On the multi-jurisdictional enforcement front, Judge Katherine van Rensburg of the Ontario Superior Court of Justice agreed to remove NASDAQ investors from a class of Ontario investors certified in an action alleging misrepresentations in IMAX financial reports, leaving only the 15 percent of the class that had bought their shares on the Toronto Stock Exchange.

The March 2013 ruling followed on the settlement of a parallel proceeding that a US court had approved on condition that the Ontario class be reduced. The case is important, according to Andrea Laing, Ryan Morris and Max Shapiro, the authors of a Blake, Cassels & Graydon LLP's Securities Litigation Bulletin, because it demonstrates that class sizes can be reduced after certification, shows that globally certified cases do not need to be settled on a global basis and indicates that Ontario courts are willing to show deference to US judges in multi-jurisdictional cases.

For their part, securities class actions, which often have cross-border features because so many US and Canadian companies are cross-listed on the exchanges of the two countries, are facing threats on two fronts.

To begin with, the Supreme Court of Canada has granted leave in what has become known as the “market timing” case, which puts into issue whether private class actions can co-exist with regulatory enforcement proceedings.

The decision, which rocked Bay Street and has potentially broad implications for class actions generally, stems from the mutual fund market timing debacle of 2004. The Court of Appeal concluded that the settlement of regulatory enforcement proceedings against the funds in which they paid C$205 million to investors – less than the full value of investors’ damages – did not oust class action remedies in civil courts.

Fischer engages a very important issue involving matters of principle to which each of the three courts that pronounced on it in this case have taken a very different approach,” said Benjamin Zarnett of Toronto’s Goodmans LLP, who with colleagues Jessica Kimmel and Melanie Ouanounou represents CI Mutual Funds Inc.

Joel Rochon of Toronto’s Rochon Genova LLP, who with colleagues Peter Jervis and Sakie Tambakos represented the class, says the decision provides “long-awaited crisp guidance to judges, lawyers and corporations as to the critical role class actions play in providing for access to justice” in the context of securities cases.

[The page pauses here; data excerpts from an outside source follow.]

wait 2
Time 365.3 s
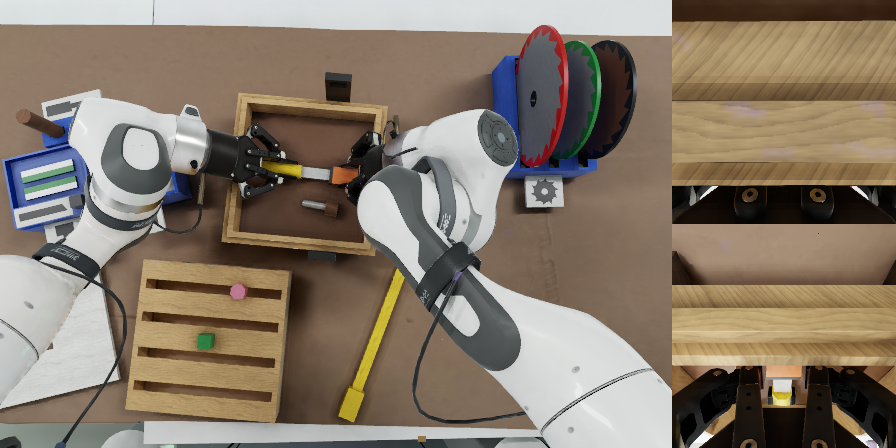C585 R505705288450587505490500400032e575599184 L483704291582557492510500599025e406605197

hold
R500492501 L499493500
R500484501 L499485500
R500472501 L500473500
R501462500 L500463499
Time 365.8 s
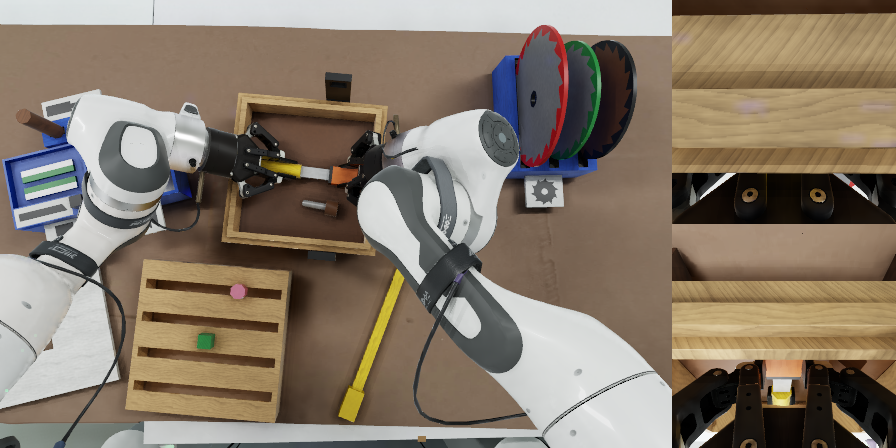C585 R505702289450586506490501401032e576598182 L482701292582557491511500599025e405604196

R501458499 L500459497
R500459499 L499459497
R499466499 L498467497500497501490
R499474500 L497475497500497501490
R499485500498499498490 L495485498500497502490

“Class actions will not be easily displaced by opaque procedures which provide no meaningful direct rights of participation to victims of corporate wrongdoing,” he says.

The Court of Appeal ruling, if upheld by the Supreme Court, means that the lawsuit against CI and AIC Limited can proceed to trial. The other defendants, IG Investment Management, Ltd., Franklin Templeton Investments Corp. and AGF Funds Inc. were not involved in the appeal as they chose to settle the class action suits.

But the case’s impact is not confined to securities cases. Indeed, the principle that the mere existence of a regulatory remedy for wrongdoing does not oust class action remedies has wide repercussions.

“The Class Proceedings Act requires that a class action be the preferable procedure for resolving a dispute before it can be certified,” Zarnett says. “So arguably Fischer could apply in any case where companies are holding up an alternative process, whether it’s regulatory or voluntary, as a preferable alternative to a class action.”

Fischer arose when the Ontario Securities Commission (OSC) commenced proceedings against the five defendant funds for failing to act in the public interest in relation to market timing activity in their funds. The regulatory proceedings ended when the funds agreed to pay C$205 million to aggrieved investors. All the settlements specified that they were without prejudice to the rights of investors to bring civil suits against the mutual fund managers with respect to the same subject matter.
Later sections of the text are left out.